Ambos reímos, contentos, felices, serenos.
   –Pues al final tengo ganas de leer y todo. Todo es más divertido cuando lo hago junto a ti.

Solemos leer en una sala cerca de la entrada, porque hay unas estanterías repletas de libros, dos sillones cómodos donde devorarlos, una pequeña mesita y una iluminación óptima para la tarea. A parte de eso es una sala sin decoración alguna. Nos sentamos cada uno en un sillón y abrimos nuestros libros, nos sumergimos en ellos. Yo estoy leyendo uno que se titula “Eres”, de un escritor con el mismo nombre que la persona que está en frente de mí, y me lo recomendó alguien… aunque ahora mismo no puedo recordar quién. Alguien del trabajo, supongo. Me sumerjo en la historia casi en seguida, por algún motivo no me cuesta nada meterme en la piel de la protagonista, y me gusta tanto el libro que apenas me doy cuenta de que pasa el tiempo. Como hemos desayunado tarde, la hora de la comida pasa sin que nos demos cuenta, y no levanto la cabeza del libro hasta que la historia culmina con el protagonista siendo atropellado. Es un final muy abierto, pero me ha gustado mucho el libro, así que espero que haya segunda parte.
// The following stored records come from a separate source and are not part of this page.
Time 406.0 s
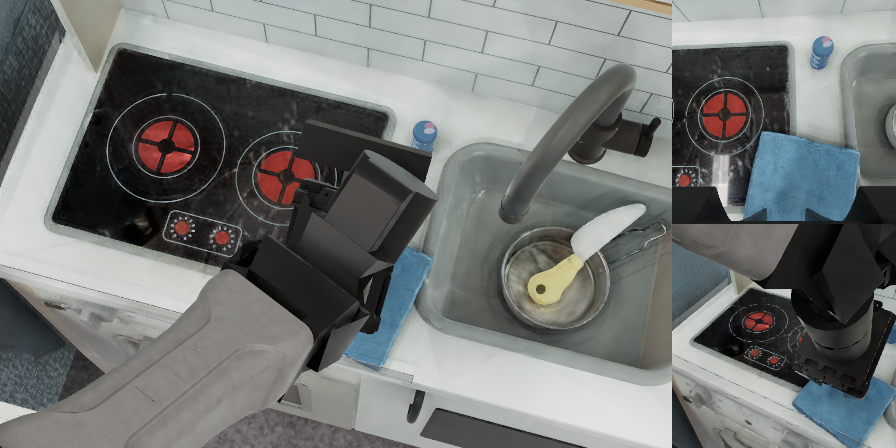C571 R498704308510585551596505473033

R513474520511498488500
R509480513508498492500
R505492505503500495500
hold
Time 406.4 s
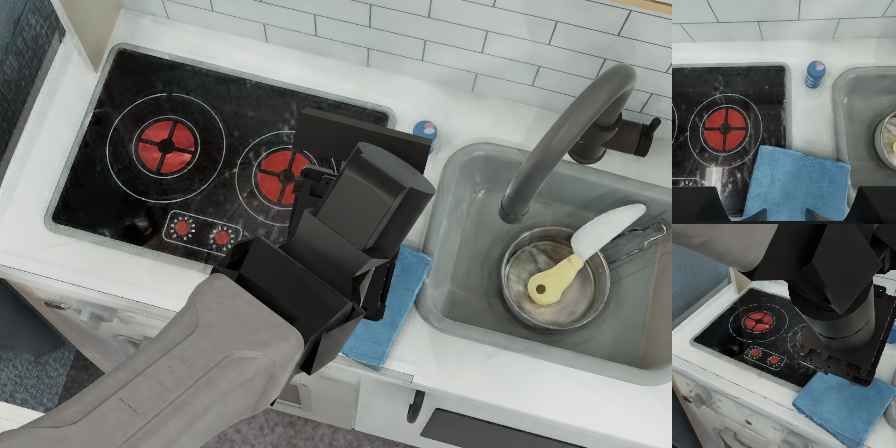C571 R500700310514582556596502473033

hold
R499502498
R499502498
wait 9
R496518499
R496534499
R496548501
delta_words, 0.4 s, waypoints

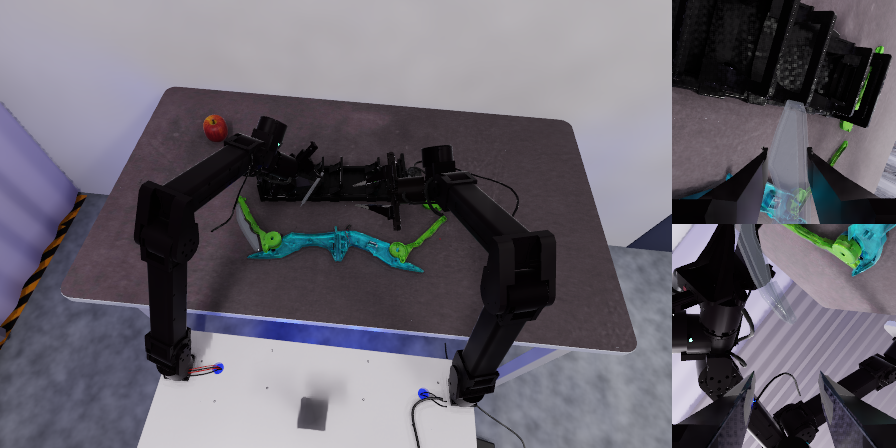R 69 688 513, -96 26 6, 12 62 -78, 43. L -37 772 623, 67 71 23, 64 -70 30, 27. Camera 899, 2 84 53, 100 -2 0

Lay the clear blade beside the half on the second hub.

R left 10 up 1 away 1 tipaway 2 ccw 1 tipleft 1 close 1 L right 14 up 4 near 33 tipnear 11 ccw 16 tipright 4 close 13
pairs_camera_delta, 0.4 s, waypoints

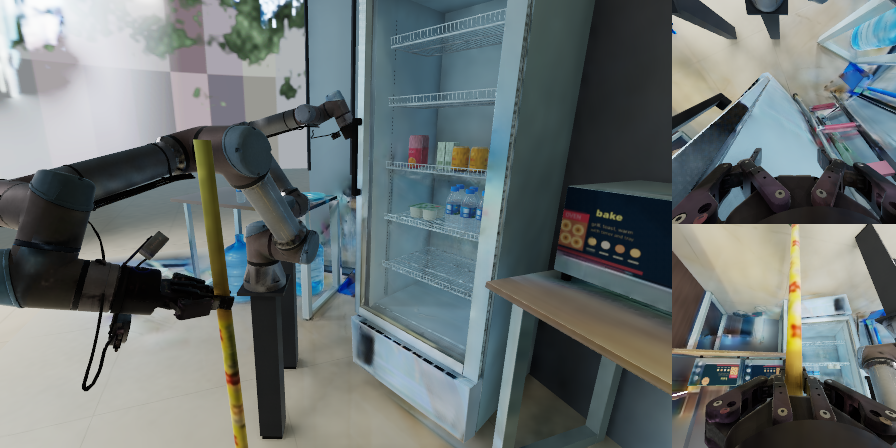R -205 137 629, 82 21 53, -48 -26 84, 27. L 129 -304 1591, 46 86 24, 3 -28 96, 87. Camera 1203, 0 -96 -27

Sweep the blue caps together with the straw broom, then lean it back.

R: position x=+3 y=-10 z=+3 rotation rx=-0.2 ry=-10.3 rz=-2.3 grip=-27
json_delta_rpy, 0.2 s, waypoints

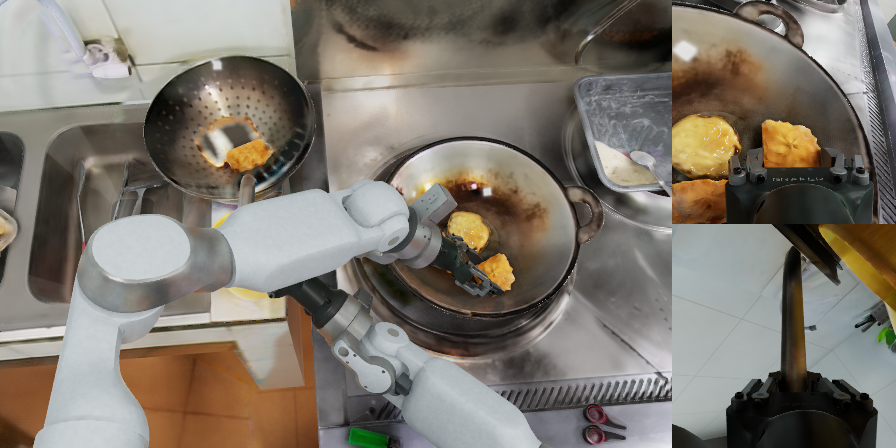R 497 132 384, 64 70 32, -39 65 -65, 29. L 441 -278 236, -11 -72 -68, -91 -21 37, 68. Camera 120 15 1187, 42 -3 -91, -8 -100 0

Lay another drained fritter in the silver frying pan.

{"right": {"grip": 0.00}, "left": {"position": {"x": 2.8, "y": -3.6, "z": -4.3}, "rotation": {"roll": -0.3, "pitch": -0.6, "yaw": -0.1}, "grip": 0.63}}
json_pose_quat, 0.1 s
Levanto la vista y le miro mientras lee un libro titulado “Culpable”, pero no puedo leer el autor porque está bajo sus manos, que sujetan el libro con delicadeza. El suyo es algo más largo que el mío, pero parece que está terminando también. Le observo hasta que finalmente alza la vista y nuestras miradas se cruzan. Sonrío. Sonríe.
Hablamos sobre nuestros libros un rato. Él me dice que en su libro una pareja discute y al final la chica termina por tirarle un jarrón para que el chico se marche de casa. Me relata como el joven se va sangrando por la cabeza dando un portazo.
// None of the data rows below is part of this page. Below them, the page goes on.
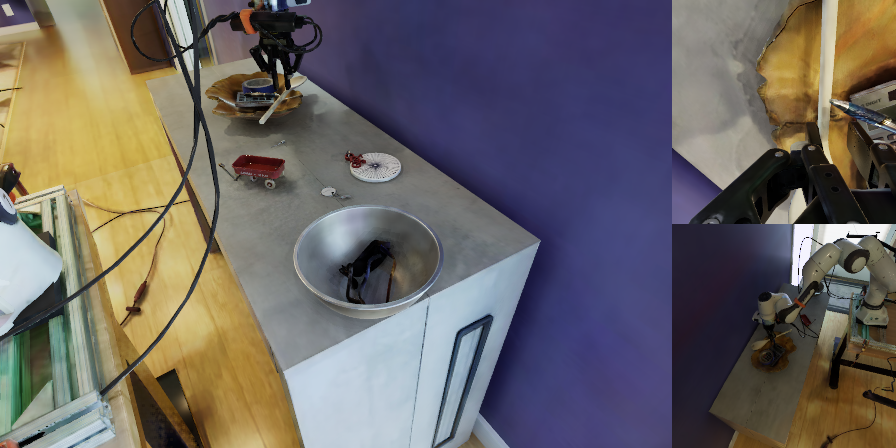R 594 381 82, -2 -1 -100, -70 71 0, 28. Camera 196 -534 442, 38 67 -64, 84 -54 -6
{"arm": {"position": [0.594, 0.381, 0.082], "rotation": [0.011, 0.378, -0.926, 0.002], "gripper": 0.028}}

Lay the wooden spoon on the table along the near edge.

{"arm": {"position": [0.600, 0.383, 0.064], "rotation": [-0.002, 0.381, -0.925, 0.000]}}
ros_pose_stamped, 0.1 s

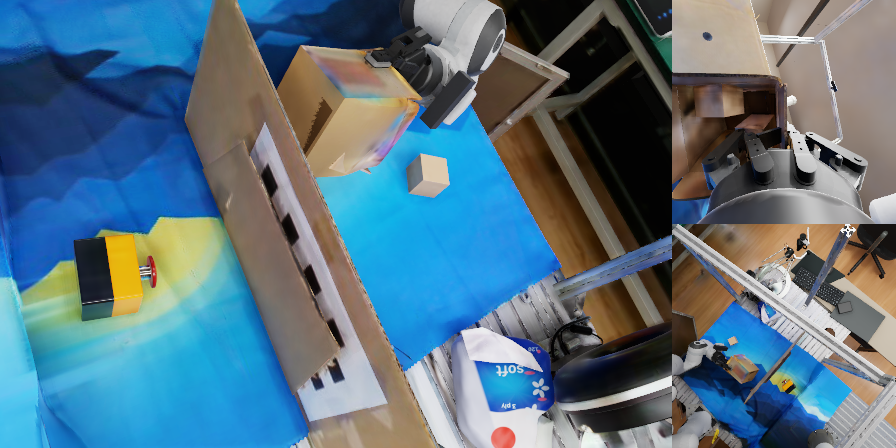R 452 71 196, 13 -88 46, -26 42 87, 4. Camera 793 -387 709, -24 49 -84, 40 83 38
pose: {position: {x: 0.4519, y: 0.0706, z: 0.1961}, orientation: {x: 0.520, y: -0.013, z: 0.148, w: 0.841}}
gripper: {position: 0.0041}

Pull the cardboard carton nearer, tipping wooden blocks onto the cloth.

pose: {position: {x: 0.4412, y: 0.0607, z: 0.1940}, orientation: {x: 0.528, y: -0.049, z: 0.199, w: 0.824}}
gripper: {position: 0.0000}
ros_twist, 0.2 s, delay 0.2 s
   –¿Y qué pasa al final?– la historia me ha interesado.
   –Tendrás que leerlo para saberlo– sonríe mientras me da un beso en los labios–. Bueno, me ha entrado hambre, ¿Quieres algo?
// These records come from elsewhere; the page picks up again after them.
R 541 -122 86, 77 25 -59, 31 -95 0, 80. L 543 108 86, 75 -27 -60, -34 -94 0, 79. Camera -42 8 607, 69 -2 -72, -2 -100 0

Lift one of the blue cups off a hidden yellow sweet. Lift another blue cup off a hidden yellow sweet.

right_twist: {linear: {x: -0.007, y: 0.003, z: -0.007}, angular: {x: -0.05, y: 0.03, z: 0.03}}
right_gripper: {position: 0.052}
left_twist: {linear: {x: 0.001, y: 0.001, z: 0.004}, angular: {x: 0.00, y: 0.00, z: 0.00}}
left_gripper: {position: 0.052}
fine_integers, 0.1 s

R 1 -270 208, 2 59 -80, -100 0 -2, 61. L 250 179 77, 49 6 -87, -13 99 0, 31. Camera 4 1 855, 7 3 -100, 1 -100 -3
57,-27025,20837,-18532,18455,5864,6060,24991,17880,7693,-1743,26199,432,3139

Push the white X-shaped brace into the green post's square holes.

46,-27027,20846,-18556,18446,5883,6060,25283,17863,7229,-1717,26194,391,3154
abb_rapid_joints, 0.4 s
Asiento mientras dejamos nuestros libros sobre la mesita y él comienza a andar hacia la puerta. Mientras, me acerco a su libro para ver quien es el autor, pero en ese momento él apaga la luz y se ríe en el pasillo.
   –¡Eh!– digo con un falso enfado–. ¡Ya verás cuando te pille!
Corro hacia él y forcejeamos mientras nos reímos y nos hacemos cosquillas mutuamente. El suelo está increíblemente limpio y brilla con elegancia. Es un día tan maravilloso que creo que el pecho me va a estallar de alegría. Quiero que esto no se acabe nunca.
Y es entonces cuando mi mirada se dirige hacia la entrada de la casa, hacia el recibidor. Sobre la mesa donde está la lámpara, apagada, puedo ver el contorno de un jarrón, nuevo, aparentemente inofensivo. Me levanto y me acerco hacia él. Lo cojo y lo examino con cuidado, pero está entero y no hecho añicos, qué curioso. Por un momento he llegado a pensar…
   –¡Eh! ¿Vienes o qué? ¡Exijo la revancha!
Sonrío mientras me dirijo hacia él. No escucho el reclamo de la puerta, que me invita a salir.
No quiero escucharlo.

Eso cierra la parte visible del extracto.